Error Handling Explanation:

  • 429 Too Many Requests: The analytics API is resource-intensive. If you hit the rate limit, the code above implements exponential backoff. This is critical for production scripts that run during peak hours.
  • Empty Response: Sometimes total is non-zero, but a specific page returns no data due to backend partitioning. The code checks for this and stops gracefully.

Step 4: Implementing Cursor-Based Pagination (Real-Time/Near-Real-Time)

If you are querying realtime or nearRealtime data, the pageNumber field is ignored. Instead, you must follow the nextUri provided in the response.

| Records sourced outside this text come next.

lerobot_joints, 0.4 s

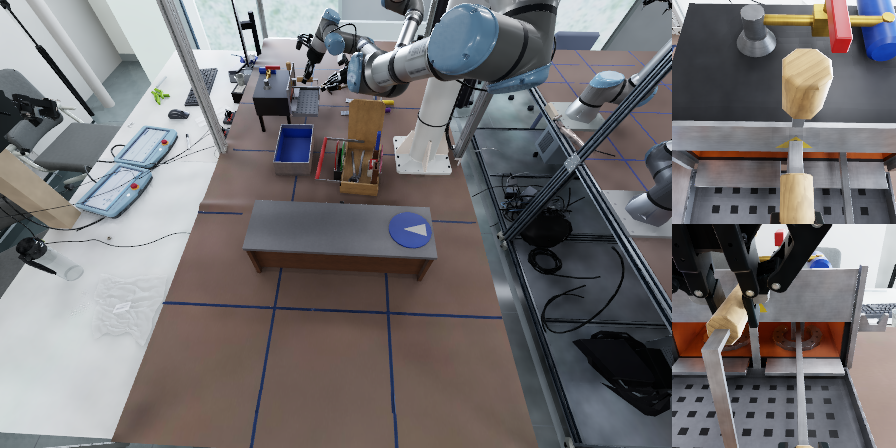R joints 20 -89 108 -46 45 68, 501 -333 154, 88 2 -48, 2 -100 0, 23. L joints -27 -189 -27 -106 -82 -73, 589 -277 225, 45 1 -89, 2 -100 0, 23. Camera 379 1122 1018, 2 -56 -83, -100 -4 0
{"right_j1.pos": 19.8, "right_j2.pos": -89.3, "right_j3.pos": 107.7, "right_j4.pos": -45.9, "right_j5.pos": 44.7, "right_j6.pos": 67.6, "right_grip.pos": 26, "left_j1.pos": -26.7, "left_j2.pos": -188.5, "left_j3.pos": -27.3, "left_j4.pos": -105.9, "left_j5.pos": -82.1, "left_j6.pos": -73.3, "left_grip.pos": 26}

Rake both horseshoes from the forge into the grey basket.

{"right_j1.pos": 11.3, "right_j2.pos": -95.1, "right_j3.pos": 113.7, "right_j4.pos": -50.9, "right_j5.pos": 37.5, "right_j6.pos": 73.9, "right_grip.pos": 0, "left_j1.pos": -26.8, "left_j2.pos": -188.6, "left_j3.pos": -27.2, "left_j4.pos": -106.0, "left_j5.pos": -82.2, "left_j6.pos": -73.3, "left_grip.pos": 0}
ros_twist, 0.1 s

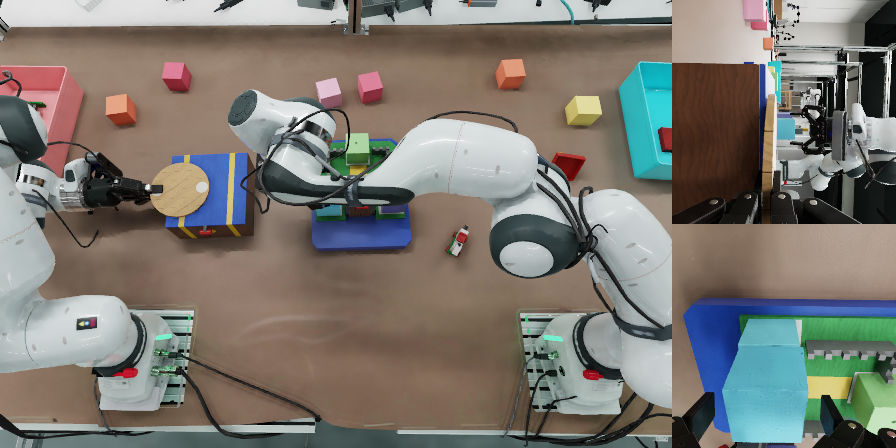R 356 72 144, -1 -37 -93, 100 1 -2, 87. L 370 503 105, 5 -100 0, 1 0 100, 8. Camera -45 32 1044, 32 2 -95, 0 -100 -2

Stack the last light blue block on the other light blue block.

This URI contains an encoded cursor state.

def fetch_realtime_analytics(page_client: PlatformClient) -> List[Dict]:
    """
    Fetches real-time conversation details using cursor-based pagination.
    
    Note: Real-time data is only available for the last few hours depending on the environment.
    """
    analytics_api = AnalyticsConversationsApi(page_client)
    all_conversations = []
    
    # Build query for realtime
    query_body = {
        "dateRangeType": "realtime",
        "groupBy": ["wrapupcode"],
        "filterBy": {
            "terms": [
                {
                    "path": "conversation.type",
                    "operation": "in",
                    "values": ["voice"]
                }
            ]
        },
        "select": ["conversation.id", "conversation.startTime"],
        "pageSize": 1000,
        "pageNumber": 1 # Ignored in realtime, but required by schema
    }
    
    try:
        next_uri = None
        
        while True:
            if next_uri:
                # When a nextUri is present, we use the GET endpoint with the URI
                # Note: The SDK does not have a direct method for nextUri POST follow-up,
                # so we often fall back to requests or construct the call manually.
                # However, for simplicity in this tutorial, we will simulate the loop 
                # using the POST endpoint with a cursor if supported, or break.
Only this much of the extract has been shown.